I Bought a Coffee Mug
I broke my favorite coffee mug in the kitchen. I also broke my previous favorite mug, several years ago, probably also by dropping it on the kitchen floor. That one had already survived its handle getting broken off when it was banged against the sink. I'd superglued the handle back on, and miraculously, it remained in a state of repair for many years and through many dishwasher cycles. I don't know how that was possible in the most thin, fragile, load-bearing part of the mug, but I treasured that thing.
Both of my favorite mugs were handmade ceramic. They had decorations made from a wax resist in the glaze, which left the underlying red-brown clay artfully exposed in silhouette-like shapes. The older mug was glazed in gradations of deep green, with the form of an evergreen tree on the side; I'd bought it when I lived in the redwoods of Arcata, California. The newer mug was really new, just six months old, and had a flower pattern against a field of freckled, sand-colored glaze. Both were made by local ceramic artists selling at street fairs. I hate buying mass-produced mugs from retail shops, no matter how pretty they might be. Mugs feel like a thing you should always buy secondhand unless you find one that's extra special. Like children's clothing, they are easily destroyed by their owners, and are consigned to thrift shops in bulk when someone finally decides to clean out that overcrowded cabinet. People gift you cutesy ones without knowing your taste, and you force yourself to use them a few times before going back to your favorite. You feel guilty buying new, knowing that secondhand options abound, even though the mug-industrial complex is surely less destructive than the modern clothing business.
I try not to buy many coffee mugs in general, because it's too easy to fill a cupboard with them, taking up an amount of space disproportionate to how often they get used in a day. I don't have hooks or any other clever storage option; they just get stacked on top of each other, which is tricky since they all have differently sized bases and openings. Mugs are not meant to be in a matching set unless you're operating an Airbnb or staging your house for selling. They should be collected, like various species of butterfly captured from a meadow. They should be souvenirs. I still have a mug advertising Old Town Sacramento, from childhood, and a Tigger mug that was purchased at Disney World when I turned eighteen. Insulated travel mugs are a slightly different beast, but they're also collectibles: I have a travel mug from New York, and another one that reminds me of the favorite coffee shop in the neighborhood my husband and I formerly lived in. My special mugs are relics that survive the occasional kitchen purge until they get irreversibly chipped or stained.

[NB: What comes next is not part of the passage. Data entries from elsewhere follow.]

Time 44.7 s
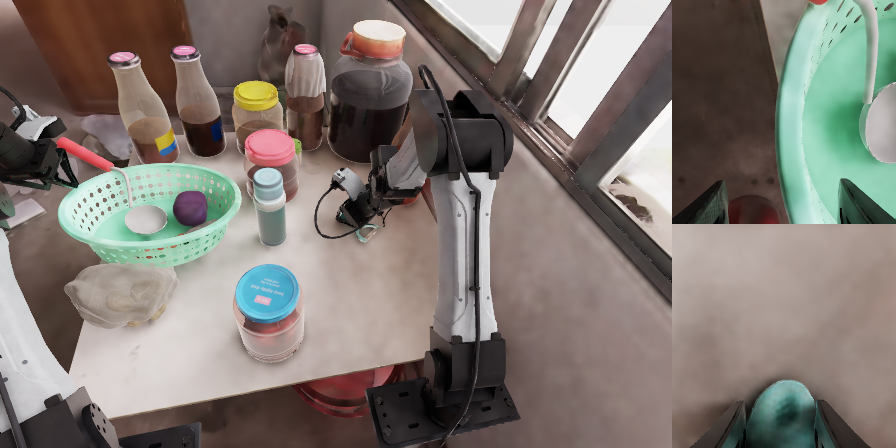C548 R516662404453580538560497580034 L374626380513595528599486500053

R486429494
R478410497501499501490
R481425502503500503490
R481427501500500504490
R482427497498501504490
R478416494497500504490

Breaking my favorite mug recently gave me an excuse to hunt for a new one, although our household didn't need it. My husband and I drink a fair amount of coffee and had no shortage of vessels, but there was a void in the Flowery/Girly Mug department. I found one while shopping in Portland—not handmade, but had the virtues of being sold by a local chain (Powell's) and designed by a Northwest Indigenous artist. It features a hummingbird rendered in purple tones against a speckled white background, and a solid periwinkle interior. Instantly it reminded me of another souvenir I used to have, a cute purple T-shirt with hummingbirds that I'd bought at the natural history museum in New York. I buy few travel souvenirs and try to choose them carefully, so I was disappointed when the "large" shirt turned out to be too small for my curvy body. So this charming new mug was bound to patch two tiny holes in my heart.

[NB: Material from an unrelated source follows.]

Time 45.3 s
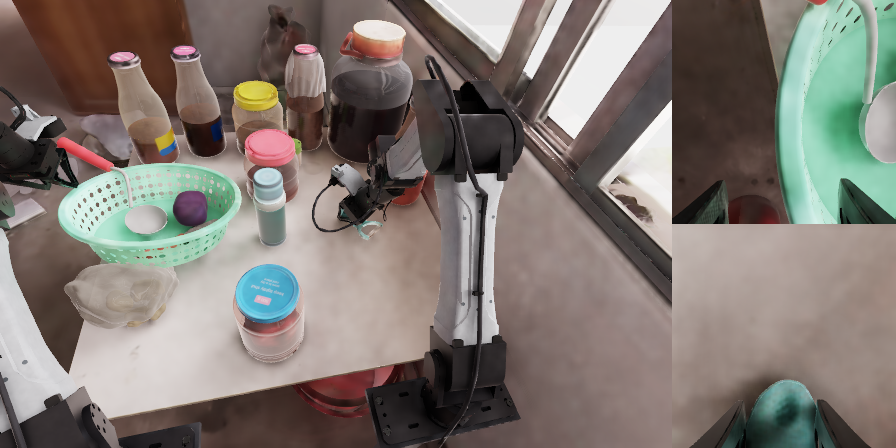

I couldn't wait to drink coffee from it the next morning, and I wondered why this felt like such a delightful treat. Why do mugs feel so precious and personal to coffee and tea drinkers? Coffee is a miracle drink, yes, but it's also a mundane commodity that people consume every day—practically a necessity just to get revved up for work. It's not like I'm coming in from a frigid ski slope, warming my hands around a mug of hot liquid, inhaling a perfect curlicue of steam like I'm in a commercial. I'm typically nursing a homemade americano at my desk, keeping it on a USB-powered mug warmer that's probably dangerously close to the keyboard and mouse. I barely look at the cup itself, just lift it to my lips while I'm working.

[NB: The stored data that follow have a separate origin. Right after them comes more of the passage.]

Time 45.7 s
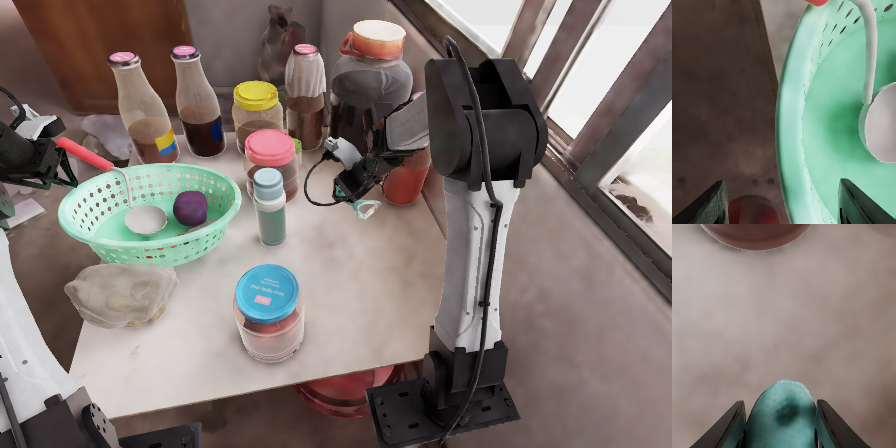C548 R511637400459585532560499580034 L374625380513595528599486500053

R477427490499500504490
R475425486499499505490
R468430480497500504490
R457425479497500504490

I suppose we need something to jazz up the appearance of the brown bean water we drink. Decorated mugs are like any other pretty things we surround ourselves with: curated to help create a sense of place and confer a touch of joy on ordinary days. I keep my childhood Sacramento mug, emblazoned with my name, at my cubicle to feel slightly more cozy on days when I work away from home. If that one can last 30+ years without breaking, surely I can make my new hummingbird mug last a while.